We expect it to arrive for the 2018 model year and be aluminum-intensive for purposes of weight savings, which will improve fuel economy. The platform is expected to remain a traditional body-on-frame setup, and manufacturing will remain at its longtime Toledo, OH, factory. The design appears true to the Wrangler's heritage, though the windshield is raked back more to make it less brick-like when cutting through the air. From some angles, the front end appears longer if you squint properly, and the front fenders seem wider and squatter than the current model's. There's probably more in store for the new Jeep, but this prototype is under such heavy cladding it's impossible to tell what. Kudos to the folks who make those vinyl coverings.

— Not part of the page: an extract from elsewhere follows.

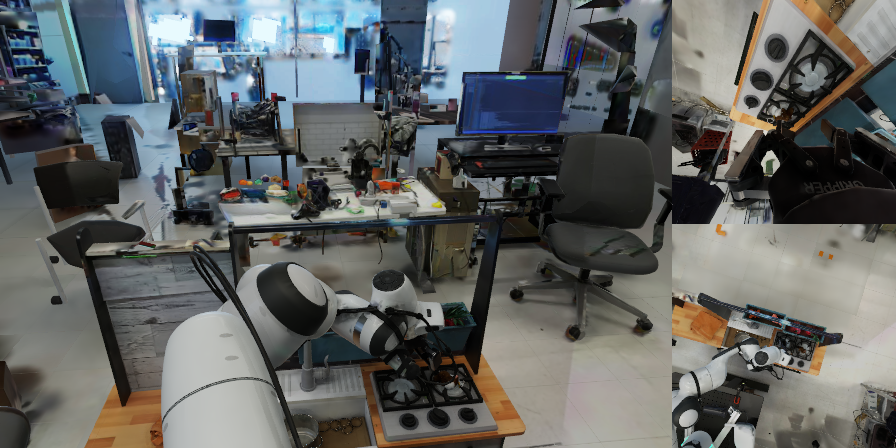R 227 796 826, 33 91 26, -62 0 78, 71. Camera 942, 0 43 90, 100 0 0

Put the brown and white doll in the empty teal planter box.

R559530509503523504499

Look for the powertrain to again include a Pentastar V6, this time paired to an eight-speed automatic transmission – again for fuel economy, but also to improve the powertrain's flexibility. A V6 turbo diesel and a mild-hybrid variant are also expected. Even with all these departures from the long-running Wrangler playbook, the off-road capability will remain the vehicle's calling card.
The current Wrangler will also be built concurrently with this next-gen model for a time in Toledo, Automotive News reports, giving enthusiasts and traditionalists the best of both worlds. Jeep will also add a pickup based on the Wrangler's underpinnings to its portfolio in a move to capitalize on the resurgence of smaller trucks.
The Wrangler is both the halo and centerpiece of the remade Jeep lineup, which quickly is becoming one of Fiat Chrysler's pillars for sales and prestige around the world. Jeep hopes to sell 2 million vehicles globally by 2018.